Riceviamo e pubblichiamo dal Sindaco di Boffalora sopra Ticino Sabina Doniselli:
La sbarra posizionata in via XXV Aprile che limita il transito ai mezzi superiori ai 2,50 metri di altezza non è stata installata casualmente, ma rappresenta una misura necessaria per la tutela dell’arcata storica situata nelle vicinanze del ponte sul Naviglio, un bene di grande valore per il nostro patrimonio.
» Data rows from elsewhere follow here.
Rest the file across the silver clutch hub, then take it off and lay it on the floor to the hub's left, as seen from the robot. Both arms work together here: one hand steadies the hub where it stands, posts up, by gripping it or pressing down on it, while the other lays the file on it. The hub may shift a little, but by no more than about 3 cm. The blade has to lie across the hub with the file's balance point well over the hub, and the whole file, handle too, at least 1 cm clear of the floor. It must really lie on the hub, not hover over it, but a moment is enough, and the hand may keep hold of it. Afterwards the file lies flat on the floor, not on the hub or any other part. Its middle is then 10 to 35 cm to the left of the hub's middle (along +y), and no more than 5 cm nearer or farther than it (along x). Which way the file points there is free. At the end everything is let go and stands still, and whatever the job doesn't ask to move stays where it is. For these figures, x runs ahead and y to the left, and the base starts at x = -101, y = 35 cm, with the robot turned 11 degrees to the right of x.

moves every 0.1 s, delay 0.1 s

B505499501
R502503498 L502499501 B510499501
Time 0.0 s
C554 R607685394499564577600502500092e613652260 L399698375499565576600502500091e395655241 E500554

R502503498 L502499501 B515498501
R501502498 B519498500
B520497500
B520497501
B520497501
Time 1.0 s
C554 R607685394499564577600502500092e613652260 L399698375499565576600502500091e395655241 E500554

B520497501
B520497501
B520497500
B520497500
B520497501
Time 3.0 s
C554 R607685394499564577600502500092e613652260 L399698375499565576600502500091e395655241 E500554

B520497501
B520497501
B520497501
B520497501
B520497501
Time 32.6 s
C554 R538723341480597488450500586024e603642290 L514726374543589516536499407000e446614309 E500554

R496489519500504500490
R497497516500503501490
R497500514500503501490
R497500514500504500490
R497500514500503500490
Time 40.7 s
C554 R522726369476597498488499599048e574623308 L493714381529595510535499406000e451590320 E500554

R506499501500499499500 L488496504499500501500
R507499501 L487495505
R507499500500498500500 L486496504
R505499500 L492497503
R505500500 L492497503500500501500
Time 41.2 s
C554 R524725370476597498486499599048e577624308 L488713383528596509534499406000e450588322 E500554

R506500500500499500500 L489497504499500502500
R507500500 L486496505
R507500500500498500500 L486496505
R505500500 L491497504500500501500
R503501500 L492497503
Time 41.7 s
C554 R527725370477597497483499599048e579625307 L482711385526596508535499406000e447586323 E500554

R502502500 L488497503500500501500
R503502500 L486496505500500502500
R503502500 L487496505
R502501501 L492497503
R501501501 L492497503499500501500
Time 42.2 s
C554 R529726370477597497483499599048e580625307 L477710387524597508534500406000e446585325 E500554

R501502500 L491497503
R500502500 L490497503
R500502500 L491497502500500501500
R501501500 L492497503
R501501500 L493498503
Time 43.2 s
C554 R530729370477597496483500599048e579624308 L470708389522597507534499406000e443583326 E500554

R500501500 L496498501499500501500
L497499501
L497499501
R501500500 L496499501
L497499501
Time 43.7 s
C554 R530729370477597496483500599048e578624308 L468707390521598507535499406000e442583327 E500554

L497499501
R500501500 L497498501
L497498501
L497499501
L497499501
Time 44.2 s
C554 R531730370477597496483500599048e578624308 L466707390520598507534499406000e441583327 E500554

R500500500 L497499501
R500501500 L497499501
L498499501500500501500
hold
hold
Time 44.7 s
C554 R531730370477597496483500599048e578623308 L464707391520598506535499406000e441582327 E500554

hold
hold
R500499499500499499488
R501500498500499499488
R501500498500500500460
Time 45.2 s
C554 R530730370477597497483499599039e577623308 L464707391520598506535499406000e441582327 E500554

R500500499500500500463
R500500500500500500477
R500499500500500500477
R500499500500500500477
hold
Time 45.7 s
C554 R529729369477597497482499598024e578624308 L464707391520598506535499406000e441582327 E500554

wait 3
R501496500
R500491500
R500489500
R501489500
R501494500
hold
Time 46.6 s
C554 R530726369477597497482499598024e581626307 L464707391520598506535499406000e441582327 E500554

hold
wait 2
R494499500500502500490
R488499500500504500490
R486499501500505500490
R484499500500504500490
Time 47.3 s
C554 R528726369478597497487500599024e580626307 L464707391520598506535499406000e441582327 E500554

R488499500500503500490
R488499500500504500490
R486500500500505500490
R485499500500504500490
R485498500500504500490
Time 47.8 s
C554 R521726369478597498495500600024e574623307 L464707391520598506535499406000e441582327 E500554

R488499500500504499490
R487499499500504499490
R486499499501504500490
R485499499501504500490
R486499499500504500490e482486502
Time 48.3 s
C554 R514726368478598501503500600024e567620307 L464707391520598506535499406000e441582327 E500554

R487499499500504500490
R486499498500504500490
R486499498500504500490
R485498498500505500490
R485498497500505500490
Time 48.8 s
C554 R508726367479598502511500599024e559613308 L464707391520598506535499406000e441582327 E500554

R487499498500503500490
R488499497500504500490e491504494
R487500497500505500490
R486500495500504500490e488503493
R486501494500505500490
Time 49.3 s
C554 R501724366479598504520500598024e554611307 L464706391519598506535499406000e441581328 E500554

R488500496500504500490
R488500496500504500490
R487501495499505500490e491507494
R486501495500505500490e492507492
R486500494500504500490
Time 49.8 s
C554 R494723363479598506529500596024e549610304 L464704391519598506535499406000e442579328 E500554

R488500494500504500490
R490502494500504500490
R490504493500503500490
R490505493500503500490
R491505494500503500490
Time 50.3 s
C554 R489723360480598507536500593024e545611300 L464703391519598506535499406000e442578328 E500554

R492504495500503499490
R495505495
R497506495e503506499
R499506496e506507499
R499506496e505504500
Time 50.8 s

Negli ultimi anni, infatti, si è registrato un aumento significativo di camion che, ignorando le limitazioni, andavano a urtare la sbarra posizionata a protezione dell’arcata, causando danni ripetuti alla struttura storica. Tali episodi hanno comportato interventi di restauro frequenti e particolarmente onerosi per la proprietà, con un impatto economico e conservativo rilevante.
La decisione di posizionare la sbarra prima dell’accesso al centro storico nasce proprio dall’esigenza di prevenire questi danneggiamenti, bloccando per tempo i mezzi non idonei ed evitando che raggiungano un punto così delicato.
Per quanto riguarda le caratteristiche della sbarra e le modalità di installazione, si precisa che sono state definite nel pieno rispetto delle normative vigenti e del Codice della Strada, garantendo quindi sia la sicurezza sia la legittimità dell’intervento.
Si segnala inoltre che le telecamere installate nelle vicinanze consentono di individuare con precisione i responsabili degli eventuali urti, ai quali vengono conseguentemente addebitati i costi degli interventi di riparazione e di eventuale nuova installazione, oltre all’applicazione delle sanzioni previste dalla normativa vigente.
Si osserva come l’attenzione si sia concentrata su alcuni episodi recenti, mentre in passato si sono verificati numerosi urti ben più gravi direttamente contro l’arcata sotto il portico, con conseguenze rilevanti.
Il nostro obiettivo rimane tutelare il patrimonio storico del paese garantendo al contempo sicurezza e rispetto delle regole.